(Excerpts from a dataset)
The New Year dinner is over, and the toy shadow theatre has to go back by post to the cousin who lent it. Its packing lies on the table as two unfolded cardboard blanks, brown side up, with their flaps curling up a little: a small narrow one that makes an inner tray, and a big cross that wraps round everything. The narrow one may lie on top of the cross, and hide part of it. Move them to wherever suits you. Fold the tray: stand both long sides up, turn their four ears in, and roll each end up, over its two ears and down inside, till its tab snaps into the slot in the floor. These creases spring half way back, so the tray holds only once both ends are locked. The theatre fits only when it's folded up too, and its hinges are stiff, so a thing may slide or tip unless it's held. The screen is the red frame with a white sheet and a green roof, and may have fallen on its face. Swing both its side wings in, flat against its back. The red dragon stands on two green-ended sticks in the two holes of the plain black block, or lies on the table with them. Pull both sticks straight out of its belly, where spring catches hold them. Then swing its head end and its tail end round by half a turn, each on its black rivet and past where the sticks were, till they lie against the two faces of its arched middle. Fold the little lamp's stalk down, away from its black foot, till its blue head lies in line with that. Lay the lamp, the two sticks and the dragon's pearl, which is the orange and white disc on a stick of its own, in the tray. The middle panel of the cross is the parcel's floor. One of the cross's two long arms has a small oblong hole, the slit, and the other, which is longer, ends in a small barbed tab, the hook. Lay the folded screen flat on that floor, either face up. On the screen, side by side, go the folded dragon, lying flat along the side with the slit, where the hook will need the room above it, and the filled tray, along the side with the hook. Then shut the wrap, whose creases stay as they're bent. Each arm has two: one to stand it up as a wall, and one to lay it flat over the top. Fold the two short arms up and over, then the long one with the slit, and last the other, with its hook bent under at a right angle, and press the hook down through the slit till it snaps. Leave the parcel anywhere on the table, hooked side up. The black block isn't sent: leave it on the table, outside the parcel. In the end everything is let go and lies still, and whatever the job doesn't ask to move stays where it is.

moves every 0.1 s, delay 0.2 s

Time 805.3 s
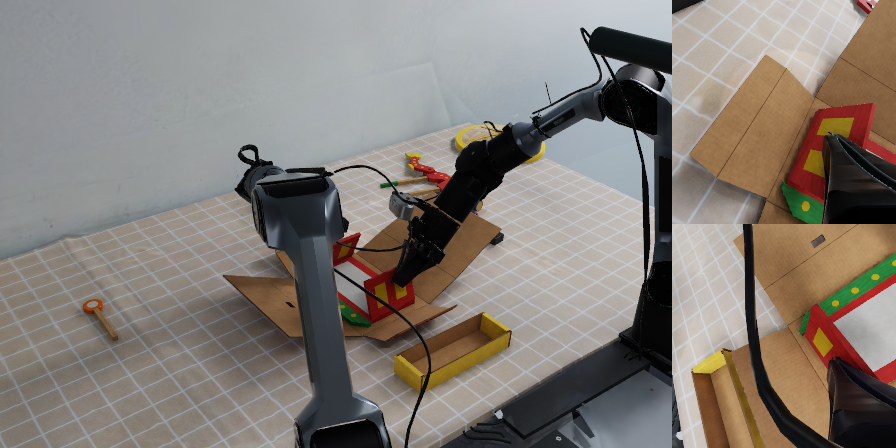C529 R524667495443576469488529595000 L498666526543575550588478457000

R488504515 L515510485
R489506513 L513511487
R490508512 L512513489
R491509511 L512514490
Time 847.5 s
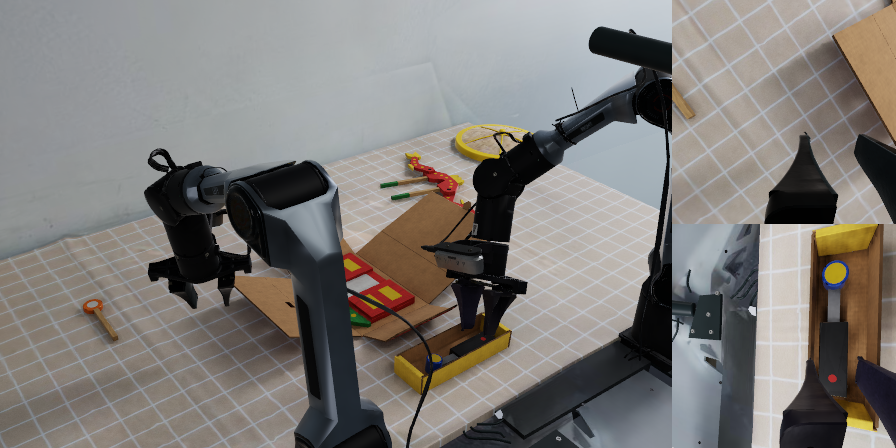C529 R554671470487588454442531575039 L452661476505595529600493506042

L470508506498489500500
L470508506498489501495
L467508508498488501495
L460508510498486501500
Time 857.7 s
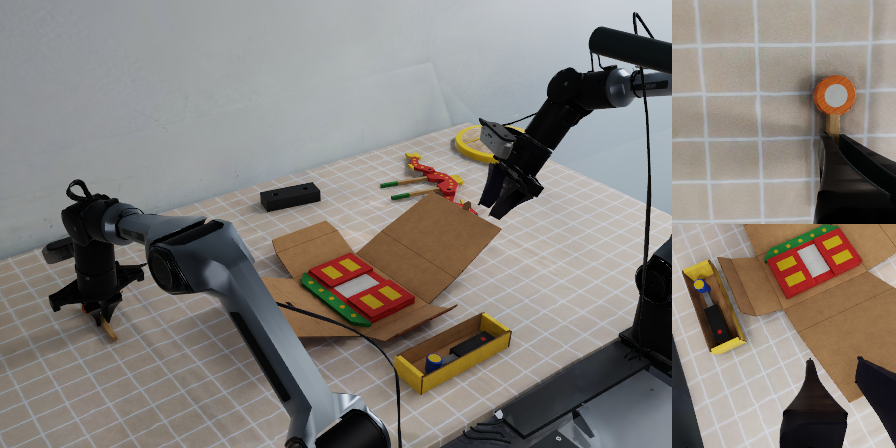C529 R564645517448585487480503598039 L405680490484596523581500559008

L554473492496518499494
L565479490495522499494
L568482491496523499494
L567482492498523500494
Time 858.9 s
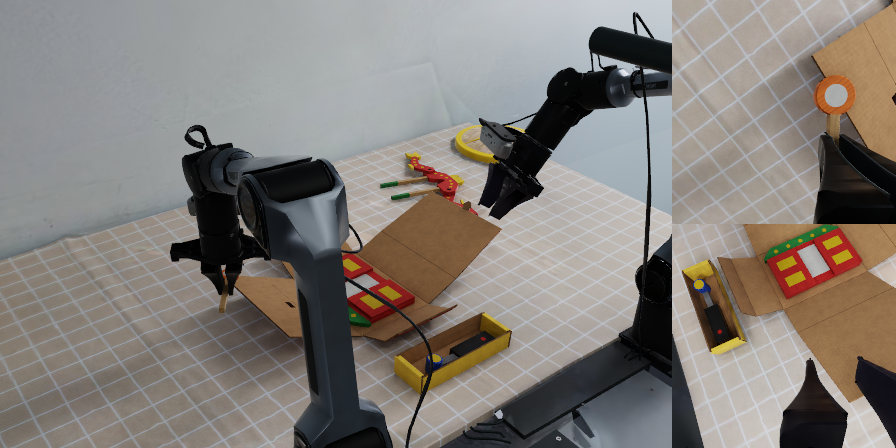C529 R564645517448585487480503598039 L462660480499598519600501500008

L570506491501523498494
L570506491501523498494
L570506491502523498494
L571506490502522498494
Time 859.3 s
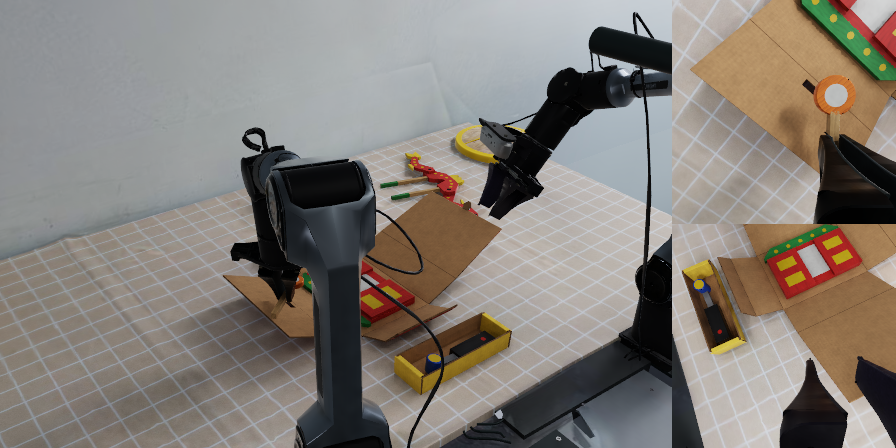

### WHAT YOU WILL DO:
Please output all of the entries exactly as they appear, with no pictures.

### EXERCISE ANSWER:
The New Year dinner is over, and the toy shadow theatre has to go back by post to the cousin who lent it. Its packing lies on the table as two unfolded cardboard blanks, brown side up, with their flaps curling up a little: a small narrow one that makes an inner tray, and a big cross that wraps round everything. The narrow one may lie on top of the cross, and hide part of it. Move them to wherever suits you. Fold the tray: stand both long sides up, turn their four ears in, and roll each end up, over its two ears and down inside, till its tab snaps into the slot in the floor. These creases spring half way back, so the tray holds only once both ends are locked. The theatre fits only when it's folded up too, and its hinges are stiff, so a thing may slide or tip unless it's held. The screen is the red frame with a white sheet and a green roof, and may have fallen on its face. Swing both its side wings in, flat against its back. The red dragon stands on two green-ended sticks in the two holes of the plain black block, or lies on the table with them. Pull both sticks straight out of its belly, where spring catches hold them. Then swing its head end and its tail end round by half a turn, each on its black rivet and past where the sticks were, till they lie against the two faces of its arched middle. Fold the little lamp's stalk down, away from its black foot, till its blue head lies in line with that. Lay the lamp, the two sticks and the dragon's pearl, which is the orange and white disc on a stick of its own, in the tray. The middle panel of the cross is the parcel's floor. One of the cross's two long arms has a small oblong hole, the slit, and the other, which is longer, ends in a small barbed tab, the hook. Lay the folded screen flat on that floor, either face up. On the screen, side by side, go the folded dragon, lying flat along the side with the slit, where the hook will need the room above it, and the filled tray, along the side with the hook. Then shut the wrap, whose creases stay as they're bent. Each arm has two: one to stand it up as a wall, and one to lay it flat over the top. Fold the two short arms up and over, then the long one with the slit, and last the other, with its hook bent under at a right angle, and press the hook down through the slit till it snaps. Leave the parcel anywhere on the table, hooked side up. The black block isn't sent: leave it on the table, outside the parcel. In the end everything is let go and lies still, and whatever the job doesn't ask to move stays where it is.

moves every 0.1 s, delay 0.2 s

Time 805.3 s
C529 R524667495443576469488529595000 L498666526543575550588478457000

R488504515 L515510485
R489506513 L513511487
R490508512 L512513489
R491509511 L512514490
Time 847.5 s
C529 R554671470487588454442531575039 L452661476505595529600493506042

L470508506498489500500
L470508506498489501495
L467508508498488501495
L460508510498486501500
Time 857.7 s
C529 R564645517448585487480503598039 L405680490484596523581500559008

L554473492496518499494
L565479490495522499494
L568482491496523499494
L567482492498523500494
Time 858.9 s
C529 R564645517448585487480503598039 L462660480499598519600501500008

L570506491501523498494
L570506491501523498494
L570506491502523498494
L571506490502522498494
Time 859.3 s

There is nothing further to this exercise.